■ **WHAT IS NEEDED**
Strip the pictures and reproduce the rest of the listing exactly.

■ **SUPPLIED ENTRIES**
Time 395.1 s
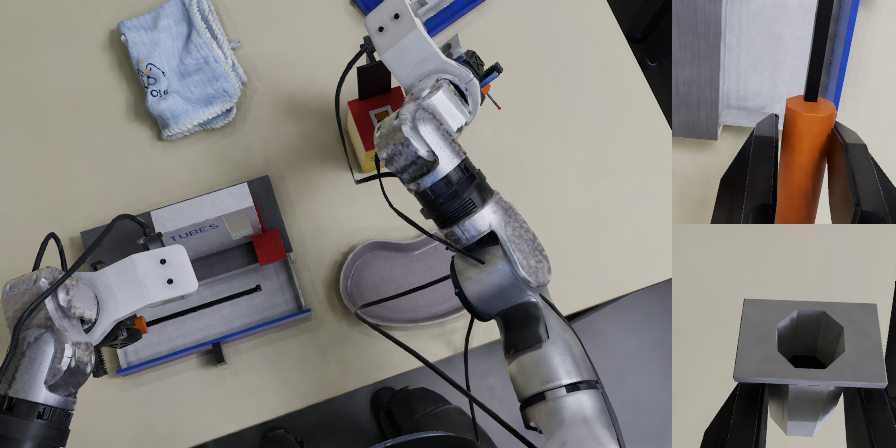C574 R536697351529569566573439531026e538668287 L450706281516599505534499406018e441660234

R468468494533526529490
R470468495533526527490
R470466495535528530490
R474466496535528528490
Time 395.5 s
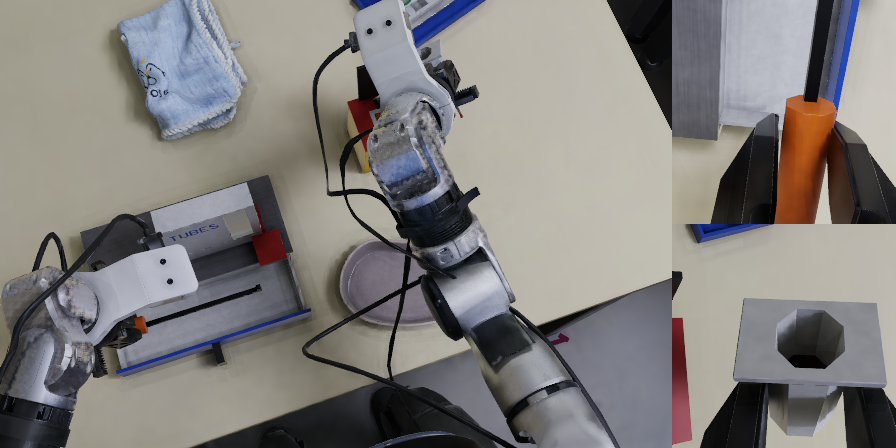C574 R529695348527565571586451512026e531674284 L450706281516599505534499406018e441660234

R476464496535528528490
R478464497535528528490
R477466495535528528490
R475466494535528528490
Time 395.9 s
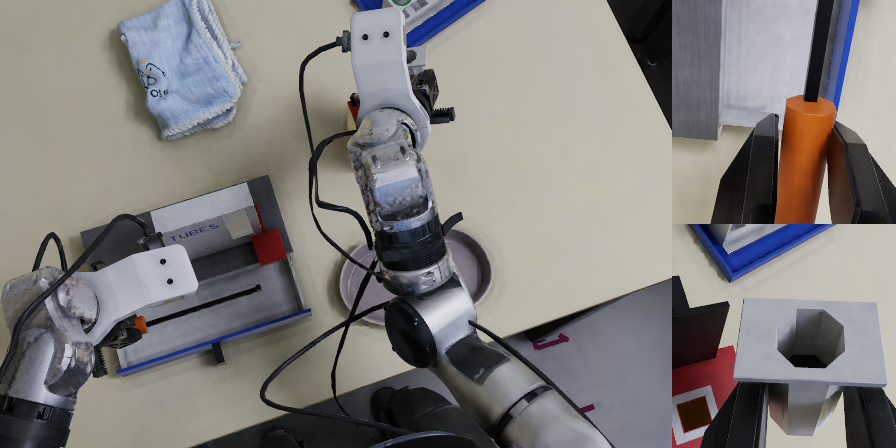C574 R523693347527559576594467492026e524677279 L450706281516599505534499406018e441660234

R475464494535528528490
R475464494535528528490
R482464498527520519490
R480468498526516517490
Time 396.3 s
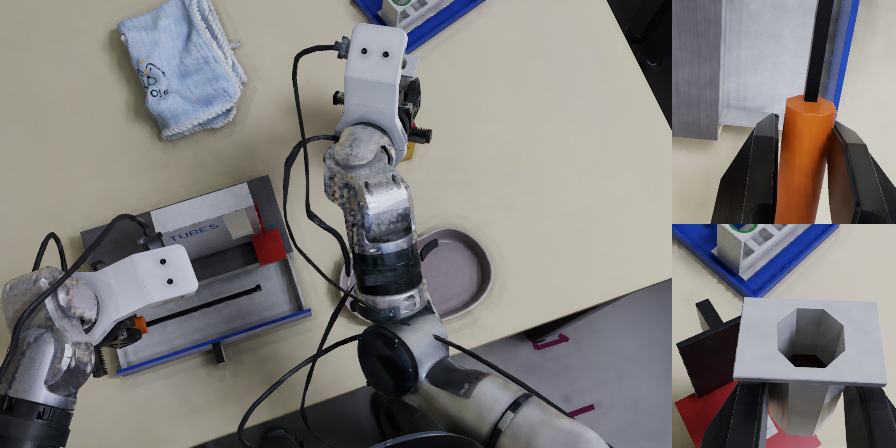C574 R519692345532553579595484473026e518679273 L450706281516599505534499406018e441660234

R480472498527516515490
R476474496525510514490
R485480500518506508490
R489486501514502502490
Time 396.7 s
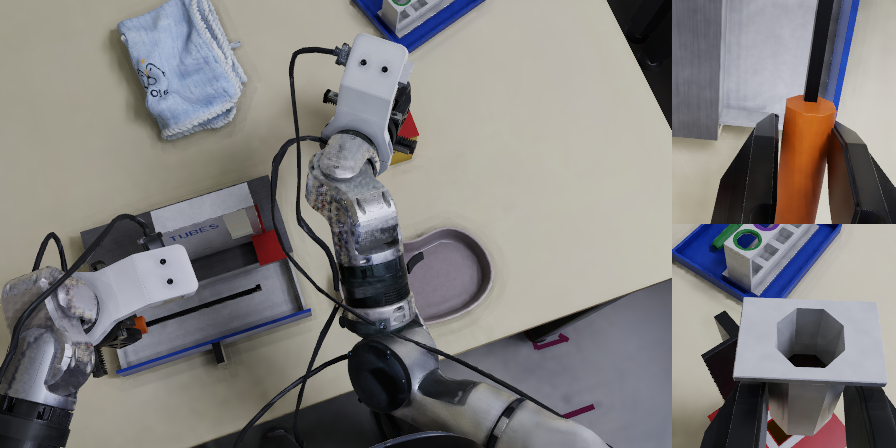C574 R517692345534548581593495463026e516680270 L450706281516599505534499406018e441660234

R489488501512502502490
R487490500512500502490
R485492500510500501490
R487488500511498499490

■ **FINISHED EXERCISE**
Time 395.1 s
C574 R536697351529569566573439531026e538668287 L450706281516599505534499406018e441660234

R468468494533526529490
R470468495533526527490
R470466495535528530490
R474466496535528528490
Time 395.5 s
C574 R529695348527565571586451512026e531674284 L450706281516599505534499406018e441660234

R476464496535528528490
R478464497535528528490
R477466495535528528490
R475466494535528528490
Time 395.9 s
C574 R523693347527559576594467492026e524677279 L450706281516599505534499406018e441660234

R475464494535528528490
R475464494535528528490
R482464498527520519490
R480468498526516517490
Time 396.3 s
C574 R519692345532553579595484473026e518679273 L450706281516599505534499406018e441660234

R480472498527516515490
R476474496525510514490
R485480500518506508490
R489486501514502502490
Time 396.7 s
C574 R517692345534548581593495463026e516680270 L450706281516599505534499406018e441660234

R489488501512502502490
R487490500512500502490
R485492500510500501490
R487488500511498499490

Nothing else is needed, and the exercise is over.